On Monday, Kempthorne declared, "Based on data from more than 20 years of monitoring the squirrel's presence in the forest, as well as the completion of extensive habitat analysis, our scientists are confident that the squirrel has recovered to the point where it no longer requires federal protection."

An Interior Department news release noted that in 1985, "only 10 flying squirrels in four separate areas were located." Since that time, the release said, squirrel distribution has "grown dramatically." By the end of 2006, biologists had captured more than 1,200 squirrels at 109 sites throughout much of its historic range.

But Kieran Suckling, policy director for the Center for Biological Diversity, said that the government's numbers are bogus.

For one thing, the agency news release does not make clear that many of those 1,200 squirrels were probably "re-captures" of the same animal. Suckling analyzed the Interior data and estimated that there were really only 654 individual squirrels included.

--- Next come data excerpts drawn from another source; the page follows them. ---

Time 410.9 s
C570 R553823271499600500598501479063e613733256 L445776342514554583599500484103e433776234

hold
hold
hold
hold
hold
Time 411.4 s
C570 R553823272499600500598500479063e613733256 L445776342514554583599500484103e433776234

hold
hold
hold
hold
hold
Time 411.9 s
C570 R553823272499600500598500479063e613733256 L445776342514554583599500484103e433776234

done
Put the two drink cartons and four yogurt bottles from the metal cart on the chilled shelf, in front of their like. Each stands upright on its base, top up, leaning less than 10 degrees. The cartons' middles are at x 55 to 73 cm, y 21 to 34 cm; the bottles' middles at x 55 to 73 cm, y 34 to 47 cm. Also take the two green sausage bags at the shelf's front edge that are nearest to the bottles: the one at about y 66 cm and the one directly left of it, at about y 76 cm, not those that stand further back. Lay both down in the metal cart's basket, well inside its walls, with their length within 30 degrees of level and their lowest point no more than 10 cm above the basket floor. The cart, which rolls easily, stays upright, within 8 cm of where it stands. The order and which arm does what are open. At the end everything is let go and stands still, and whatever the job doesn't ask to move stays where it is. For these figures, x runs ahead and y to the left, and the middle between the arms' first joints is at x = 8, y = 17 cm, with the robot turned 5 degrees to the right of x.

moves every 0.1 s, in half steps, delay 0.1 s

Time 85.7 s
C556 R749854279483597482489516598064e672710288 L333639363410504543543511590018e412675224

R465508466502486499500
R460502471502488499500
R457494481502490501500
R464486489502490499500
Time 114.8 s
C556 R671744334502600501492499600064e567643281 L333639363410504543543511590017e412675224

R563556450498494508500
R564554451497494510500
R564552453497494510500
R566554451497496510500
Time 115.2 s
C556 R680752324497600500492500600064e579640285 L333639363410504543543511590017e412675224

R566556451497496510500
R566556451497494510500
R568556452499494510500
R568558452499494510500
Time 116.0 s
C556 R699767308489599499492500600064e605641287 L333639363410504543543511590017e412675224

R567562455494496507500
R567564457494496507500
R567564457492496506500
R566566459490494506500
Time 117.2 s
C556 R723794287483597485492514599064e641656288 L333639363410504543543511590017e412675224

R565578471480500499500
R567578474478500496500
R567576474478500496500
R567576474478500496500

In its Federal Register notice scheduled for publication today, the Interior Department conceded that the 1,200 figure was probably wrong, but said Suckling's analysis was also off. The real figure is probably about 908, about 20 percent fewer squirrels than cited in the agency news release, according to the Federal Register notice.

But Suckling also noted that government officials are still comparing the 10 squirrels from a one-time study in 1985 to the much larger number found over a 20-year period since then.

"The Fish and Wildlife Service has really cooked the books to make it appear that the squirrel is safe, when it really isn't," Suckling said.